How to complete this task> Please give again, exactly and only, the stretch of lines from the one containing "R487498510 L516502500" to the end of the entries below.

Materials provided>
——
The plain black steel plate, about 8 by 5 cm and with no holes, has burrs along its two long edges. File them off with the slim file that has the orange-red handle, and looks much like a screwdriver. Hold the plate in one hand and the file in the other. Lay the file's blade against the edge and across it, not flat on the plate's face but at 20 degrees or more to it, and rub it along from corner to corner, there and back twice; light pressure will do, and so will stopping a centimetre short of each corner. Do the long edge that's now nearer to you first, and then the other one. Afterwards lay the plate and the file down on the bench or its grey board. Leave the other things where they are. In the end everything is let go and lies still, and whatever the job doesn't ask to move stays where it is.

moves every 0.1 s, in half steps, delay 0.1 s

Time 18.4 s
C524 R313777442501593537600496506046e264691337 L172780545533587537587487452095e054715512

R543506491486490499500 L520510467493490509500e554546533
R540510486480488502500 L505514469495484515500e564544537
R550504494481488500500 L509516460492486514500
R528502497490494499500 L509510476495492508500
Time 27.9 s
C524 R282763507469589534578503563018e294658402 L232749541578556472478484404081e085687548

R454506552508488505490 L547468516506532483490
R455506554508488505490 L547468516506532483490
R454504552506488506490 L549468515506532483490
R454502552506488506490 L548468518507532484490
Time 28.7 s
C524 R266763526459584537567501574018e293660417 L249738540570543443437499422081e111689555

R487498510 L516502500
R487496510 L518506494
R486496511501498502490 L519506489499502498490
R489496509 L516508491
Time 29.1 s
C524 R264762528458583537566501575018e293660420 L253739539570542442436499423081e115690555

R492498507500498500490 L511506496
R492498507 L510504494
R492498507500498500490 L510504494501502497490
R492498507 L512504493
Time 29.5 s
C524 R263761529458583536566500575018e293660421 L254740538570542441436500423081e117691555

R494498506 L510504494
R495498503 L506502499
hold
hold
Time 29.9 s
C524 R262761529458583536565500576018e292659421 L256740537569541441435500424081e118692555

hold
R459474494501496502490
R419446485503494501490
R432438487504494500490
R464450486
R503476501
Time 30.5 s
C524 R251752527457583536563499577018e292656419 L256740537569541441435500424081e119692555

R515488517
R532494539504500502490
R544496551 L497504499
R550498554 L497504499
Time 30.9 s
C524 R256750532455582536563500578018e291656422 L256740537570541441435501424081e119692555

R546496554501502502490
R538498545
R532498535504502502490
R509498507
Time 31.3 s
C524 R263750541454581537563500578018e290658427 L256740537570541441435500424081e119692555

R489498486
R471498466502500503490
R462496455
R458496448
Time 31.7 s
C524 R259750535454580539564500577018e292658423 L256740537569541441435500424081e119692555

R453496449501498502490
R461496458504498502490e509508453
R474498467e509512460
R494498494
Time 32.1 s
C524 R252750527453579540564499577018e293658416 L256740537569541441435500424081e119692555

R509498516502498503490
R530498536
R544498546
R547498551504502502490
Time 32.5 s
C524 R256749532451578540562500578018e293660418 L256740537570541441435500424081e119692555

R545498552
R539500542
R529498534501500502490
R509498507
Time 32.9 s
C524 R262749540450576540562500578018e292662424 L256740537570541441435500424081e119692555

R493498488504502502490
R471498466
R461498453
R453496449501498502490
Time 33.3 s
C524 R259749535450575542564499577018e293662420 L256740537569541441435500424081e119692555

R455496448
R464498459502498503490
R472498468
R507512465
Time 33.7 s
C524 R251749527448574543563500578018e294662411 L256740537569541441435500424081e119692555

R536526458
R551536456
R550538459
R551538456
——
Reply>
R487498510 L516502500
R487496510 L518506494
R486496511501498502490 L519506489499502498490
R489496509 L516508491
Time 29.1 s
C524 R264762528458583537566501575018e293660420 L253739539570542442436499423081e115690555

R492498507500498500490 L511506496
R492498507 L510504494
R492498507500498500490 L510504494501502497490
R492498507 L512504493
Time 29.5 s
C524 R263761529458583536566500575018e293660421 L254740538570542441436500423081e117691555

R494498506 L510504494
R495498503 L506502499
hold
hold
Time 29.9 s
C524 R262761529458583536565500576018e292659421 L256740537569541441435500424081e118692555

hold
R459474494501496502490
R419446485503494501490
R432438487504494500490
R464450486
R503476501
Time 30.5 s
C524 R251752527457583536563499577018e292656419 L256740537569541441435500424081e119692555

R515488517
R532494539504500502490
R544496551 L497504499
R550498554 L497504499
Time 30.9 s
C524 R256750532455582536563500578018e291656422 L256740537570541441435501424081e119692555

R546496554501502502490
R538498545
R532498535504502502490
R509498507
Time 31.3 s
C524 R263750541454581537563500578018e290658427 L256740537570541441435500424081e119692555

R489498486
R471498466502500503490
R462496455
R458496448
Time 31.7 s
C524 R259750535454580539564500577018e292658423 L256740537569541441435500424081e119692555

R453496449501498502490
R461496458504498502490e509508453
R474498467e509512460
R494498494
Time 32.1 s
C524 R252750527453579540564499577018e293658416 L256740537569541441435500424081e119692555

R509498516502498503490
R530498536
R544498546
R547498551504502502490
Time 32.5 s
C524 R256749532451578540562500578018e293660418 L256740537570541441435500424081e119692555

R545498552
R539500542
R529498534501500502490
R509498507
Time 32.9 s
C524 R262749540450576540562500578018e292662424 L256740537570541441435500424081e119692555

R493498488504502502490
R471498466
R461498453
R453496449501498502490
Time 33.3 s
C524 R259749535450575542564499577018e293662420 L256740537569541441435500424081e119692555

R455496448
R464498459502498503490
R472498468
R507512465
Time 33.7 s
C524 R251749527448574543563500578018e294662411 L256740537569541441435500424081e119692555

R536526458
R551536456
R550538459
R551538456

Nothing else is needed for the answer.